Oleh: Ahmad Khozinudin, S.H.
Advokat dan Koordinator Tim Advokasi Melawan Oligarki Rakus Perampas Tanah Rakyat (TA-MOR-PTR)
Harapan masyarakat untuk pengusutan dugaan korupsi proyek kereta cepat Whoosh di era Jokowi terancam kandas. Presiden Prabowo Subianto justru memilih untuk "pasang badan" dengan mengadopsi argumentasi serupa dari pemerintahan sebelumnya.

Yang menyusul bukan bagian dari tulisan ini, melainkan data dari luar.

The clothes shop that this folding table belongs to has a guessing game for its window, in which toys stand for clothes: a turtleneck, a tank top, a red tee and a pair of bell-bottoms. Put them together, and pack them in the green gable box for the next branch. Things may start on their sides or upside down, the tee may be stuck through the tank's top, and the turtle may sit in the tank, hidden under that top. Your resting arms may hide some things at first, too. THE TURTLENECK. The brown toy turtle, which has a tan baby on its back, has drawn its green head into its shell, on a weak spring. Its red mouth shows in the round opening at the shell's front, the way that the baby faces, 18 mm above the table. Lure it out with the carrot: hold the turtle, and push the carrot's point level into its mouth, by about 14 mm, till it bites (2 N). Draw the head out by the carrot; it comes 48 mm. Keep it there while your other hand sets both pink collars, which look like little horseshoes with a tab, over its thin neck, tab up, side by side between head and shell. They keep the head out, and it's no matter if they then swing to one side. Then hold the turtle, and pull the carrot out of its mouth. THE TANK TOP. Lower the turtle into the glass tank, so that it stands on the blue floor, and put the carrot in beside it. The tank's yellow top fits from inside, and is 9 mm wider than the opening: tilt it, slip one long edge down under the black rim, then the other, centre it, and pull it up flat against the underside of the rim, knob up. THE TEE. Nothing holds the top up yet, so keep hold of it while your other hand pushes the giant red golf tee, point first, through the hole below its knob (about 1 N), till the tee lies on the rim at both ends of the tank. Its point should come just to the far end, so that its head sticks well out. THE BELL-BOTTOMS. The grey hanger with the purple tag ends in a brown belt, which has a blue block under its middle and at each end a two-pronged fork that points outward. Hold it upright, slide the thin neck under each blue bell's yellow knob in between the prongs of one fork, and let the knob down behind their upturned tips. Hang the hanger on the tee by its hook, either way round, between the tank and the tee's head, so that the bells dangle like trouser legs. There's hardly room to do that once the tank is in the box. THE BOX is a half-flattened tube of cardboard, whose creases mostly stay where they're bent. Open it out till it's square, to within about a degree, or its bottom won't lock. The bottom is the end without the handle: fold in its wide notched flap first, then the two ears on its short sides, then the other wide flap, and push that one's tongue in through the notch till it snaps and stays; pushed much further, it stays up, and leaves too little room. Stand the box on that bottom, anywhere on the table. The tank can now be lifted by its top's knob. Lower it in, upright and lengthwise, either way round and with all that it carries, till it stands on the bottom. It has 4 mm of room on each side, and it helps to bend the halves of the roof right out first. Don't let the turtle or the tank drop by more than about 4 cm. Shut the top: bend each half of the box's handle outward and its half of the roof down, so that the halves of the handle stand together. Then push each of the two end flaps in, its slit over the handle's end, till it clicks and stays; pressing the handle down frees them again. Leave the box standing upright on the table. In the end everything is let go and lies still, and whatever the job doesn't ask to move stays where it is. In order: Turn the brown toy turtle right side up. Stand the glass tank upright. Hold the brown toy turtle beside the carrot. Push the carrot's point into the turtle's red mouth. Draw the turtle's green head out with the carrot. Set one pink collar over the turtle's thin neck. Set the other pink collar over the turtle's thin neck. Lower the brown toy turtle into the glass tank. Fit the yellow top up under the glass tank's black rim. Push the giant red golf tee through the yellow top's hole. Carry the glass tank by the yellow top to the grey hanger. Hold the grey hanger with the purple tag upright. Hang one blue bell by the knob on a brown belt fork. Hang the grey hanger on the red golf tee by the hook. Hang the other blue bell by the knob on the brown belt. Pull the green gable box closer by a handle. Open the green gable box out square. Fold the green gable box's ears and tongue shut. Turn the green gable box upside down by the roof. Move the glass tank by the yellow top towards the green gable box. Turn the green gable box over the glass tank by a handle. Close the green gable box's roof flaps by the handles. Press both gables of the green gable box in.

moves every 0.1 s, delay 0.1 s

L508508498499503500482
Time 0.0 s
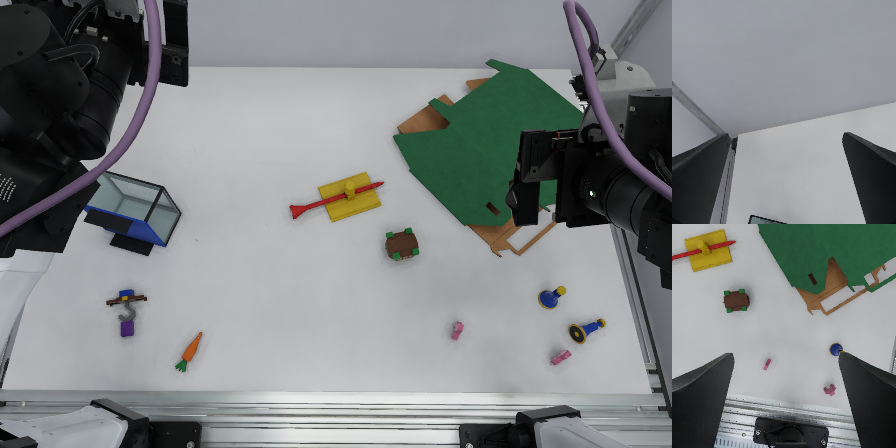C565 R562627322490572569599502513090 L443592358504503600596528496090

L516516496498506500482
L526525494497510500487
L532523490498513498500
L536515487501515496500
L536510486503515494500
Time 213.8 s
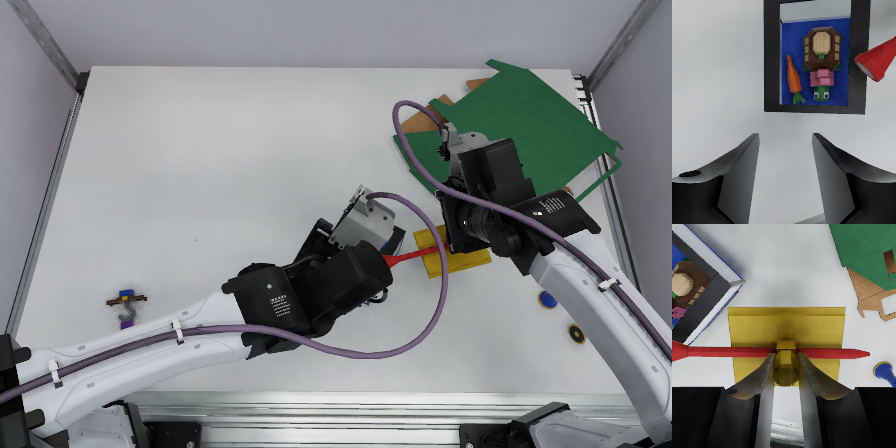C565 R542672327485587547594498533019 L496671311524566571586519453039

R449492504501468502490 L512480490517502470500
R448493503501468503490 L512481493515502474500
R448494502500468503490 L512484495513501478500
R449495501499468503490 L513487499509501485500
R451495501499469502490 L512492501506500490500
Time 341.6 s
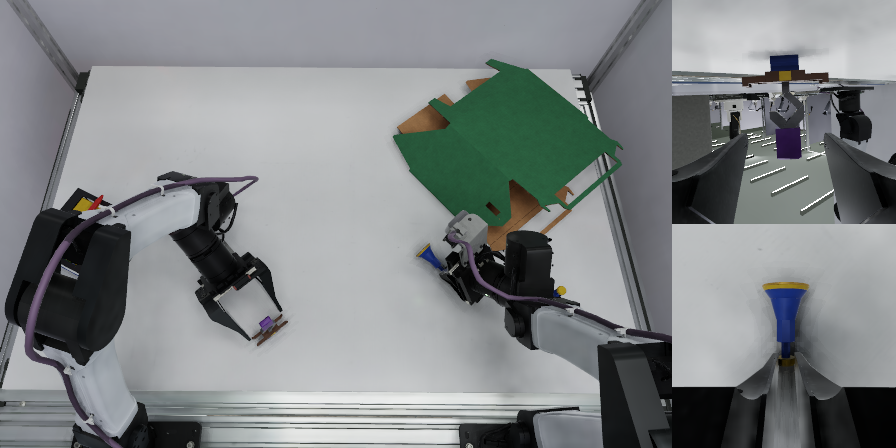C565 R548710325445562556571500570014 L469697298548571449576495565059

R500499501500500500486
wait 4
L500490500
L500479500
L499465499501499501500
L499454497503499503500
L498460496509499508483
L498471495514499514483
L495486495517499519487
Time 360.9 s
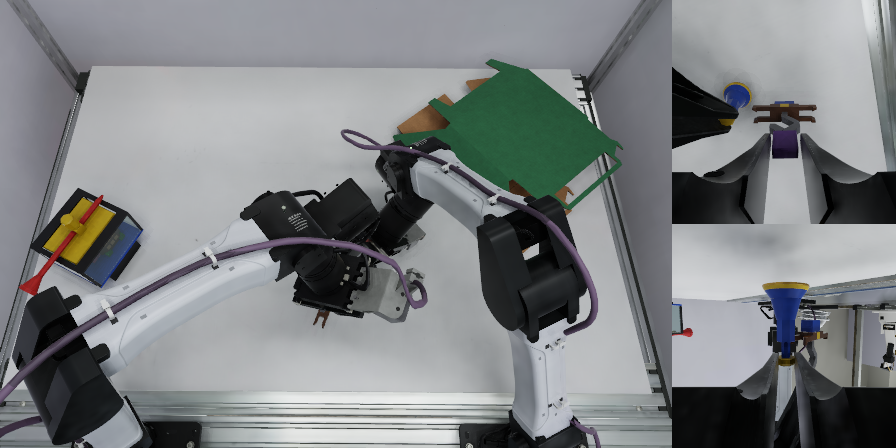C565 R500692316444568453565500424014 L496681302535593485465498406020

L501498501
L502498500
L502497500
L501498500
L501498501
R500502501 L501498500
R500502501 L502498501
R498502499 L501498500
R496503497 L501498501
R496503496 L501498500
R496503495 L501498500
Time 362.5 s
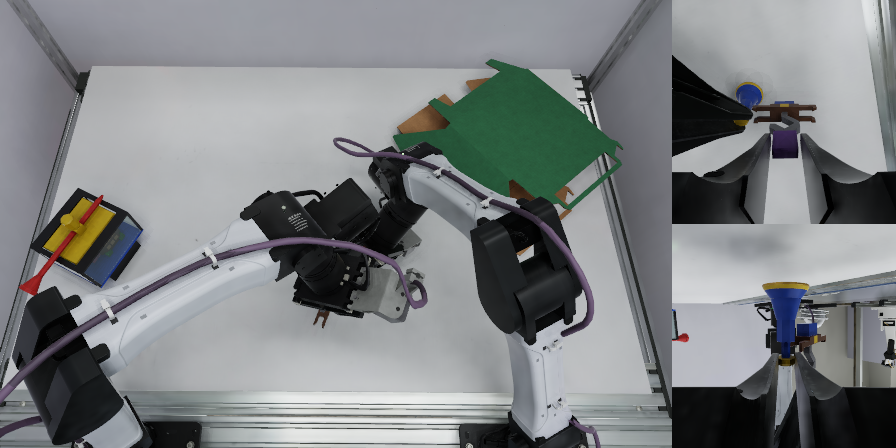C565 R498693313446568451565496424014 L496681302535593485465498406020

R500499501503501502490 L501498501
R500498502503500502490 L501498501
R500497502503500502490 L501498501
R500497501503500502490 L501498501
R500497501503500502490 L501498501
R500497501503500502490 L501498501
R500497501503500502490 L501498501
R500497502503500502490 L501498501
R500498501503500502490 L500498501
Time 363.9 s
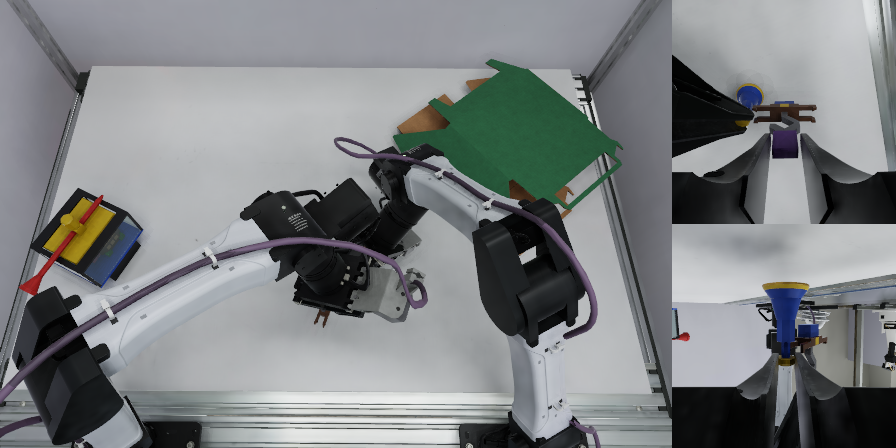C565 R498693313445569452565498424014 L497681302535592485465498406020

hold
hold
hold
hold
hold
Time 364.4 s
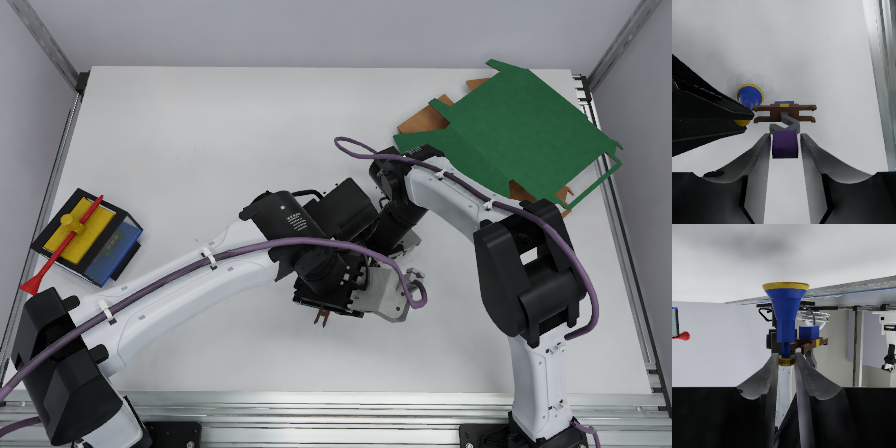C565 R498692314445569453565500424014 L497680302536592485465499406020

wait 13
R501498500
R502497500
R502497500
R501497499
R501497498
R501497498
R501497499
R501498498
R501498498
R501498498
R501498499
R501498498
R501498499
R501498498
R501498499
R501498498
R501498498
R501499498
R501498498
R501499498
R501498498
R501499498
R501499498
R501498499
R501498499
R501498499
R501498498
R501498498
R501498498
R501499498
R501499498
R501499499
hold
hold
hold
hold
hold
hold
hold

Pernyataan terbaru Presiden Prabowo tentang jaminan pembayaran utang proyek Kereta Cepat Jakarta-Bandung ke China menguatkan komitmennya terhadap Whoosh. Namun, tidak dijelaskan apakah pembayaran cicilan akan menggunakan dana APBN atau sumber lainnya.
Kebijakan ini dinilai dapat mengaburkan harapan masyarakat untuk pengungkapan kasus Whoosh. KPK diperkirakan akan mengikuti arahan politik Presiden dengan kemungkinan menyatakan tidak ditemukan unsur korupsi dalam proyek tersebut.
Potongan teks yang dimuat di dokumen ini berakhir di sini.